The present manual documents Maude 2, and explains Maude's basic concepts in a leisurely and mostly informal style. The material is basically presented following a ``grammatical'' order; for example, all features related with operators are discussed together. Concepts are introduced by concrete examples, that may be fragments of modules. The complete module examples are available in http://maude.cs.uiuc.edu.

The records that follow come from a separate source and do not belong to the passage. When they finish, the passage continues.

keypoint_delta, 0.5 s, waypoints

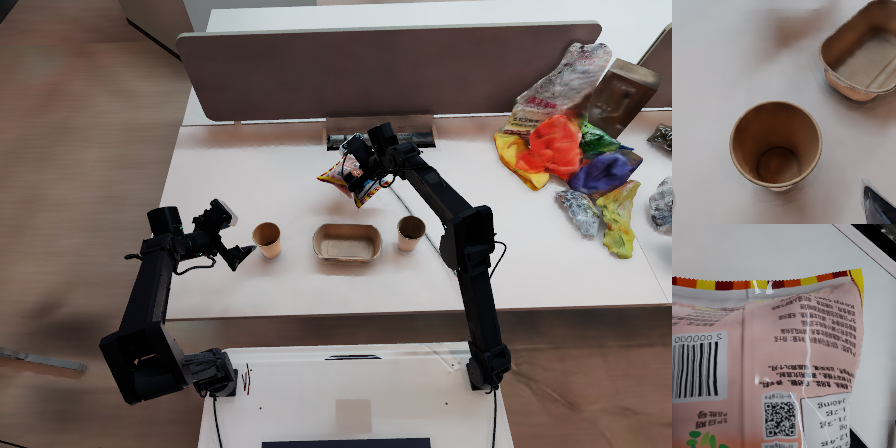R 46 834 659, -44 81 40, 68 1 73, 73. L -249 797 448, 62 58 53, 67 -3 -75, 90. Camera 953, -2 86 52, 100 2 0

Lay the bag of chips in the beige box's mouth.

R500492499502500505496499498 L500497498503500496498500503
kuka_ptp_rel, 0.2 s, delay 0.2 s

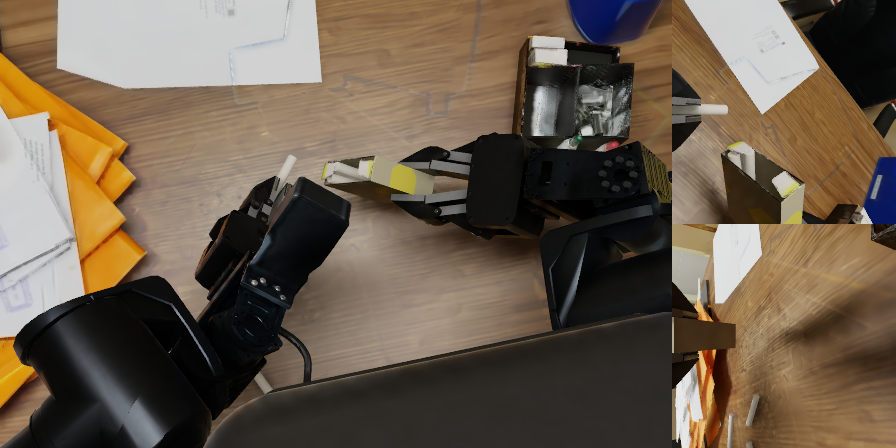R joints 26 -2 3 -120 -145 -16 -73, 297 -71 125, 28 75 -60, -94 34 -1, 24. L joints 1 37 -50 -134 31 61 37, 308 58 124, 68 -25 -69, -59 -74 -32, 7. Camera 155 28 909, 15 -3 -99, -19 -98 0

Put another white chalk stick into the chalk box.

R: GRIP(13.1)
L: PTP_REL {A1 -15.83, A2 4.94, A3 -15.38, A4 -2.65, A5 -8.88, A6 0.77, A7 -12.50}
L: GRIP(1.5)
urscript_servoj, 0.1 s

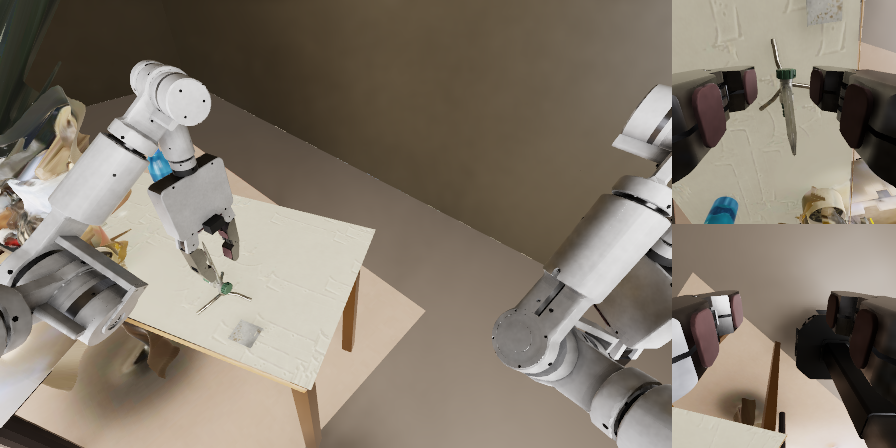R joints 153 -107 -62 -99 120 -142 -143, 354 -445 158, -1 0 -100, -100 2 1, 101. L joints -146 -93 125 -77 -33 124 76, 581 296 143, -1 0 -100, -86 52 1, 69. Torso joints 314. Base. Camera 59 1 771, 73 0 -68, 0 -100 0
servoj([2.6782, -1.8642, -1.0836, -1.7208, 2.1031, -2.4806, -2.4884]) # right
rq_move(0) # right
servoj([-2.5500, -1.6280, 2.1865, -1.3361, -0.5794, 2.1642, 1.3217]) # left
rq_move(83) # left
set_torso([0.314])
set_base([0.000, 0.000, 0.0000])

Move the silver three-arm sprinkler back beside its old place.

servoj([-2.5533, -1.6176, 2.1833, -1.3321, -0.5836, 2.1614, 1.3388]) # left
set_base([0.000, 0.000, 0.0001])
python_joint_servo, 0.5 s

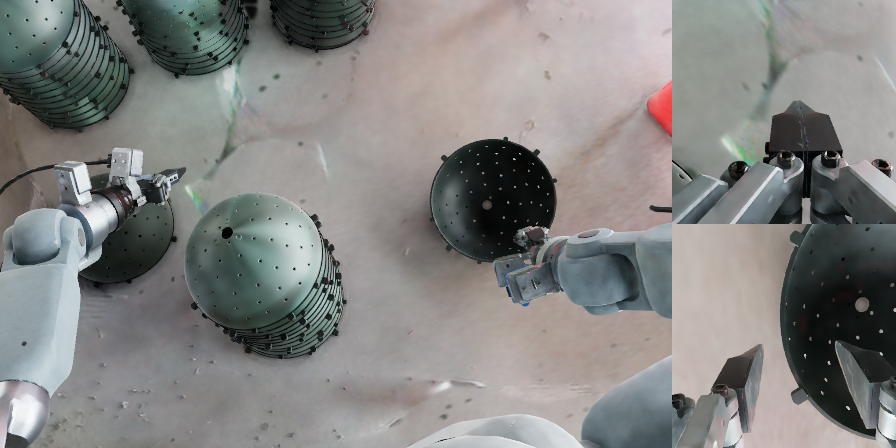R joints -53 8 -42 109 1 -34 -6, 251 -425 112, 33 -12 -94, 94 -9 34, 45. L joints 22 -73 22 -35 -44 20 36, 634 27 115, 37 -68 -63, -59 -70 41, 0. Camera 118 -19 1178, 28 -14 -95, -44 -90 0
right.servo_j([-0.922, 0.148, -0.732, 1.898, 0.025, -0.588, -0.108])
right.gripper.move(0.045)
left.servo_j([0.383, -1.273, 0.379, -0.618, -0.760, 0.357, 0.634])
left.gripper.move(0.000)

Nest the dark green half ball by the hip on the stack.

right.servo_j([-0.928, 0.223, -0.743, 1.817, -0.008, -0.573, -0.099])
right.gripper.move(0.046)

The manual is divided in three parts: Part I is devoted to Core Maude, Part II is devoted to Full Maude, and Part III is a reference manual. Here is a brief summary of what can be found in the remaining chapters:

Part I.

Core Maude.

Chapter 2

explains how to get Maude, how to install the system on the different platforms supported, and how to run it. It also includes pointers on how to get additional information and support.

Chapter 3

describes the basic syntactic constructs of the language, including what is an identifier, a sort, and an operator. The different kinds of declarations that can be included in the different types of modules are explained here, in addition to fundamental concepts such as kinds or terms, and a discussion on parsing.

Chapter 4

introduces functional modules, and the different statements that can be found in this kind of modules, namely equations and membership axioms. Operator and statement attributes are also introduced. The final part of this chapter is devoted to the use of functional modules for equational simplification, for which matching modulo axioms is a fundamental feature.

Chapter 5

introduces system modules, and is mainly devoted to rules, term rewriting, and the search command.

Chapter 6

explains the support for modularity provided by Core Maude. It describes first the different modes of module importation, namely protecting, extending, and including. Then it introduces the module summation and renaming operations. Finally, this chapter explains the powerful form of parameterized programming available in Core Maude, based on theories and views.

Chapter 7

provides detailed descriptions of the different predefined data types available, including Booleans, natural numbers, integers, rationals, floating-point numbers, strings, and quoted identifiers. It also describes the generic containers provided by Maude, namely lists, sets, maps, and arrays. The chapter finishes with a description of a built-in linear Diophantine equation solver.

Chapter 8

explains the basic support for object-based programming, with special emphasis on the standard notation for object systems. It also describes how communication with external objects is supported in Core Maude through sockets.

Chapter 9

explains how to use the search command to model check invariant properties of concurrent systems specified as system modules in Maude.

Chapter 10

introduces linear temporal logic (LTL) and describes the facilities for LTL model checking provided by the Maude system. This procedure can be used to prove properties when the set of states reachable from an initial state in a system module is finite. When this is not the case, it may be possible to use an equational abstraction technique for reducing the size of the state space.

Chapter 11

presents the reflective capabilities of the Maude system. The concept of reflection is introduced, and the effective way of supporting metalevel computation is discussed. The predefined module META-LEVEL and its submodules are presented, with special emphasis on the descent functions provided. The chapter ends with an introduction to the notion of internal strategies.

Chapter 12

explains the way of using the facilities provided by the modules META-LEVEL and LOOP-MODE for the construction of user interfaces and metalanguage applications.

Chapter 13

discusses debugging and troubleshooting, considering the different debugging facilities provided: tracing, term coloring, the debugger, and the profiler. A number of traps and known problems are also commented.

Part II.

Full Maude.

Chapter 14

explains the nature of Full Maude, and how to use it. This chapter includes information on how to load Core Maude modules into Full Maude, on the additional module operations (supported by tuple generation and parameterized views), and on the facilities available in Full Maude for moving up and down between reflection levels.

Chapter 15

introduces object-oriented modules, which provide a syntax more convenient than that of system modules for object-oriented applications, with direct support for the declaration of classes, inheritance, and useful default conventions in the definition of rules. Such object-oriented modules can also be parameterized. This chapter includes several extended examples that illustrate the power of combining the additional features available in Full Maude.

Part III.

Reference.

Chapter 16

gives a complete list of the commands available in Maude.

Chapter 17

includes the grammar of Core Maude.